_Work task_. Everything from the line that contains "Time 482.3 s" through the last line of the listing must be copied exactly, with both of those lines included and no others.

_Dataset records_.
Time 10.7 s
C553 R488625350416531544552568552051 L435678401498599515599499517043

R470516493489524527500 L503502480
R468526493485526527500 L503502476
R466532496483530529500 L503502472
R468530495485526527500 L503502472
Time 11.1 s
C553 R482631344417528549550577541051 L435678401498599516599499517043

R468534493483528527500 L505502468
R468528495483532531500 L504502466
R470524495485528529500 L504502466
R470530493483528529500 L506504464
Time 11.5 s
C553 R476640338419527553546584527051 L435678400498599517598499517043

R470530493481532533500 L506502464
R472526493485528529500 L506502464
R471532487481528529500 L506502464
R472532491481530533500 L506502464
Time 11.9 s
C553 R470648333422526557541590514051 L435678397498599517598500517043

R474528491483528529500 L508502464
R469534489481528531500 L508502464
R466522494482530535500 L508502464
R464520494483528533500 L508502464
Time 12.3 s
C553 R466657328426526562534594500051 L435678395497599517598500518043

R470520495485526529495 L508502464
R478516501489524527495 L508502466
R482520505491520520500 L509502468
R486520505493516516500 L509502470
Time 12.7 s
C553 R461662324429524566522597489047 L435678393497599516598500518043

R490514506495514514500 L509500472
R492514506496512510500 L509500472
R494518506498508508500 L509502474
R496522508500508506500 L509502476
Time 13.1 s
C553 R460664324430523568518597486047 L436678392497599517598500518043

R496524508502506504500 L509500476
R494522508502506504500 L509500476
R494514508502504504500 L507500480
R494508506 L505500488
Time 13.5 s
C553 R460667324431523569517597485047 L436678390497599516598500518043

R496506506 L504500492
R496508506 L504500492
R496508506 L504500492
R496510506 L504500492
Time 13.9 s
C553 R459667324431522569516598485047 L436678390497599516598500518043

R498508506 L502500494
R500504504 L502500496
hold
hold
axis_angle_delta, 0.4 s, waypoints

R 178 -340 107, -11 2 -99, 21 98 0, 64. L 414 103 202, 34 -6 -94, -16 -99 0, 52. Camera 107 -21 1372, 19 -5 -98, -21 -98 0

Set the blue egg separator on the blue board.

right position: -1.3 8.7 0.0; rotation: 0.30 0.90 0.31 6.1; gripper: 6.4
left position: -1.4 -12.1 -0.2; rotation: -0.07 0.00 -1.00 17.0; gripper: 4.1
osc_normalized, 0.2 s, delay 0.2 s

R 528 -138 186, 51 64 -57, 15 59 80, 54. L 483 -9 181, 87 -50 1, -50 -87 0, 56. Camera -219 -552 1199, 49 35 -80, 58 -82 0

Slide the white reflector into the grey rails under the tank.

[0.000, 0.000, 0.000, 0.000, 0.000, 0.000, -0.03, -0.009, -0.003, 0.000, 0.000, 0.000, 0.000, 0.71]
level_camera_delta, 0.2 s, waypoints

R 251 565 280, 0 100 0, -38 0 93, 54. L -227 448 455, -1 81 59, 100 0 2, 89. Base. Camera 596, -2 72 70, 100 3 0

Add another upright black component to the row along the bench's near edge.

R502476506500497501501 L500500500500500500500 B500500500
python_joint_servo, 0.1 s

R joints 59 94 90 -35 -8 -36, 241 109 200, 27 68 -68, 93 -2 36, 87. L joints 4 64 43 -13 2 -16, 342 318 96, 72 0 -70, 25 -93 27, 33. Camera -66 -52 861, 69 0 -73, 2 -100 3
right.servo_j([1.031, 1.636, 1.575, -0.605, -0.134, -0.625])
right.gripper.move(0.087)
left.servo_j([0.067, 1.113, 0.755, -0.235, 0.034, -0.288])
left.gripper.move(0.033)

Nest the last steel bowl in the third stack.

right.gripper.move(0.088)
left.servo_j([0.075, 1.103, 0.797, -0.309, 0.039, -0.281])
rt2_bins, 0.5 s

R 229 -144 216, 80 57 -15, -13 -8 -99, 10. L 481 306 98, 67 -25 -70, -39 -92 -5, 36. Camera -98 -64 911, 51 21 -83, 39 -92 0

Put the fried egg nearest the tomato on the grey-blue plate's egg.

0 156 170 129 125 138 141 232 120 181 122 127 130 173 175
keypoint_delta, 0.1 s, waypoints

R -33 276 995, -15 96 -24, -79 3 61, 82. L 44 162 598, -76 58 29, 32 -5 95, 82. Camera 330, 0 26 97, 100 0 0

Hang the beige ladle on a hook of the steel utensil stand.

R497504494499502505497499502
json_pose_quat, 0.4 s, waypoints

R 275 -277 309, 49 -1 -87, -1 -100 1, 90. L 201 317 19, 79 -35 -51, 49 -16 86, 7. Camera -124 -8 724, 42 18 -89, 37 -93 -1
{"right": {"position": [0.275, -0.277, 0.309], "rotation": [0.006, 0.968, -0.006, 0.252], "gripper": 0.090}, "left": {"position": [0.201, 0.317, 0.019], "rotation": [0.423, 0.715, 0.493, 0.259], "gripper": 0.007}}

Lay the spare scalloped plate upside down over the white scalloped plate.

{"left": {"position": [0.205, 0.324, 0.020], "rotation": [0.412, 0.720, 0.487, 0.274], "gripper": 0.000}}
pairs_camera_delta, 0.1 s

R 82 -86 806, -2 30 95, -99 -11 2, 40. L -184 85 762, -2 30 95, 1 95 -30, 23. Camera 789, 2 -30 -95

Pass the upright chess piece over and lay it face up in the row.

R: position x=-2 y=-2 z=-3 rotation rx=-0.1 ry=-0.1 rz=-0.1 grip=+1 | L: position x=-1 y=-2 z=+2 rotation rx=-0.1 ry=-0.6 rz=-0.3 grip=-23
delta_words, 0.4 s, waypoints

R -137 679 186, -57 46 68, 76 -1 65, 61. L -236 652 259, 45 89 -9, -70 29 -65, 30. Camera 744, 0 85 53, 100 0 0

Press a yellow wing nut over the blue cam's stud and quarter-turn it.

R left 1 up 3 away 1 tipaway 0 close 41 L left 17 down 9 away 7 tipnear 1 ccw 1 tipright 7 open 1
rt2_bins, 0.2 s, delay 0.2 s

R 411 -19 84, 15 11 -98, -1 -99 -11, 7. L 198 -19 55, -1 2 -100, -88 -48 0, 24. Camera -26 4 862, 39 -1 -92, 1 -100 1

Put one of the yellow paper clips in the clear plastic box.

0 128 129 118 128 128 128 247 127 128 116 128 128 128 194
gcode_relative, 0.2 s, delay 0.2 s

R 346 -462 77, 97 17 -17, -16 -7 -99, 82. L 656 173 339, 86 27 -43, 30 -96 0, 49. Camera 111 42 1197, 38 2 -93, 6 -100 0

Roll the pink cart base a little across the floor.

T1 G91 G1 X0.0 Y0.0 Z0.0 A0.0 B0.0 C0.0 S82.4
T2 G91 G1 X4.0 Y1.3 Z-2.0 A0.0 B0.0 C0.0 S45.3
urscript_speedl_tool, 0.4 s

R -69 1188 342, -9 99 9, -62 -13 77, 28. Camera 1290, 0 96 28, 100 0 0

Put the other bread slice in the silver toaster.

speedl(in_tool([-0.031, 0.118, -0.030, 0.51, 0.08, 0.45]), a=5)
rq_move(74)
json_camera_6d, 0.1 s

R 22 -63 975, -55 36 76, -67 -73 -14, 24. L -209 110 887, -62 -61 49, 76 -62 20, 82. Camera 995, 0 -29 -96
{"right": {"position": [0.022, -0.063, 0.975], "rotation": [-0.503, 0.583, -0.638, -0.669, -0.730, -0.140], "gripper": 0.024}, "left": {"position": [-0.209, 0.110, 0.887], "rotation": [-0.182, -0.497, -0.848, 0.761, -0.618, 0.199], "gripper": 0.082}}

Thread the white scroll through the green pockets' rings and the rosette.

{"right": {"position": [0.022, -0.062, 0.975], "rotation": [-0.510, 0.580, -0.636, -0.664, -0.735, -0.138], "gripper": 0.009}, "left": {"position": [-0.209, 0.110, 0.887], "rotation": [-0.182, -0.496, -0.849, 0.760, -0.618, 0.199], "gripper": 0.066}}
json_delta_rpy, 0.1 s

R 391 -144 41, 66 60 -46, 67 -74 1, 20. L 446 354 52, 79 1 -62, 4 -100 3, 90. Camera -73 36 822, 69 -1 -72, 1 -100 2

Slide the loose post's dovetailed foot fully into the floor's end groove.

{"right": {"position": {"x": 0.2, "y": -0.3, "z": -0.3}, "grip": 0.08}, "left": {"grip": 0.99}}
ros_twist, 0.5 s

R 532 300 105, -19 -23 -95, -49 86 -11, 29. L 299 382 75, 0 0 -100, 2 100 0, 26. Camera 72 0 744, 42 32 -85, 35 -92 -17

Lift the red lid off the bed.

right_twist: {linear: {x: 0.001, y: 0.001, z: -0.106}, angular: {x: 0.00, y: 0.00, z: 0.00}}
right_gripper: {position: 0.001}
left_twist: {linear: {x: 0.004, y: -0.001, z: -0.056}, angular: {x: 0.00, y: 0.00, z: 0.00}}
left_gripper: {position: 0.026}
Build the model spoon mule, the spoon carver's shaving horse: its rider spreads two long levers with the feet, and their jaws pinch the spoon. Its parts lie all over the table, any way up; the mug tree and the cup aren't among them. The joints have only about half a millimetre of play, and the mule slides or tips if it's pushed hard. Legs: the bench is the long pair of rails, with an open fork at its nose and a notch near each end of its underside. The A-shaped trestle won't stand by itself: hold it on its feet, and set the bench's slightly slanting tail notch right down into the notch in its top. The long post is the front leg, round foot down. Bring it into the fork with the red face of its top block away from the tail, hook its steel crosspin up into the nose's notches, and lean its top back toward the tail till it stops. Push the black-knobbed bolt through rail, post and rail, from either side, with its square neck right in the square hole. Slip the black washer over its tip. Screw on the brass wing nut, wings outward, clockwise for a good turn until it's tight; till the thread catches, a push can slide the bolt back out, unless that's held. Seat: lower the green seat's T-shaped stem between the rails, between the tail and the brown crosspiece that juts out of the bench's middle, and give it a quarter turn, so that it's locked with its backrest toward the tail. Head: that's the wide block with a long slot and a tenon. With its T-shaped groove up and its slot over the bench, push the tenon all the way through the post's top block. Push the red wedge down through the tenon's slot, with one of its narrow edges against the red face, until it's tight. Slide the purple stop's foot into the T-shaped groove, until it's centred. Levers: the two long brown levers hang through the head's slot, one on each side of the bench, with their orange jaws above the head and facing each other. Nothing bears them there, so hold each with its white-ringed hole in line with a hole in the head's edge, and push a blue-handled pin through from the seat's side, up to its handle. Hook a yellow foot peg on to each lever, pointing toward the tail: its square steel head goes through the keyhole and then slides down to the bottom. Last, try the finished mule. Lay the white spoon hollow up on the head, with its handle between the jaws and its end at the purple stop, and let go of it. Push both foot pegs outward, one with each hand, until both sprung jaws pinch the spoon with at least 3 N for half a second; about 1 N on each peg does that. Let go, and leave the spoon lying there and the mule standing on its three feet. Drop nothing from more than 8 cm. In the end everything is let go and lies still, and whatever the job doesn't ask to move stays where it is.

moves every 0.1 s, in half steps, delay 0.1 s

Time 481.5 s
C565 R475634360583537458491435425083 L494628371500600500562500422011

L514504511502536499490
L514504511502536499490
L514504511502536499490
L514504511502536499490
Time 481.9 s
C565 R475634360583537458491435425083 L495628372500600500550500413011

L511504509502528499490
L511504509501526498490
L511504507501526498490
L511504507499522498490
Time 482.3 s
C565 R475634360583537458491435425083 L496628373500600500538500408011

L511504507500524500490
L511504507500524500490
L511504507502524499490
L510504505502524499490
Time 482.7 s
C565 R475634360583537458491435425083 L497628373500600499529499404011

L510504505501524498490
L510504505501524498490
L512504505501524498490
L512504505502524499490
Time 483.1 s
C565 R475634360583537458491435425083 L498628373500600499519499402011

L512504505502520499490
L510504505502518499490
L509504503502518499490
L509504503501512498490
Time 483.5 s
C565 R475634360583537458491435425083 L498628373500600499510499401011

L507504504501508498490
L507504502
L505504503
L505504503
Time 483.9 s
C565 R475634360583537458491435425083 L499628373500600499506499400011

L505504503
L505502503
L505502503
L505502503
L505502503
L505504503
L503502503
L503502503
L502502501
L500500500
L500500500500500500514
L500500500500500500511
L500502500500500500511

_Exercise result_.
Time 482.3 s
C565 R475634360583537458491435425083 L496628373500600500538500408011

L511504507500524500490
L511504507500524500490
L511504507502524499490
L510504505502524499490
Time 482.7 s
C565 R475634360583537458491435425083 L497628373500600499529499404011

L510504505501524498490
L510504505501524498490
L512504505501524498490
L512504505502524499490
Time 483.1 s
C565 R475634360583537458491435425083 L498628373500600499519499402011

L512504505502520499490
L510504505502518499490
L509504503502518499490
L509504503501512498490
Time 483.5 s
C565 R475634360583537458491435425083 L498628373500600499510499401011

L507504504501508498490
L507504502
L505504503
L505504503
Time 483.9 s
C565 R475634360583537458491435425083 L499628373500600499506499400011

L505504503
L505502503
L505502503
L505502503
L505502503
L505504503
L503502503
L503502503
L502502501
L500500500
L500500500500500500514
L500500500500500500511
L500502500500500500511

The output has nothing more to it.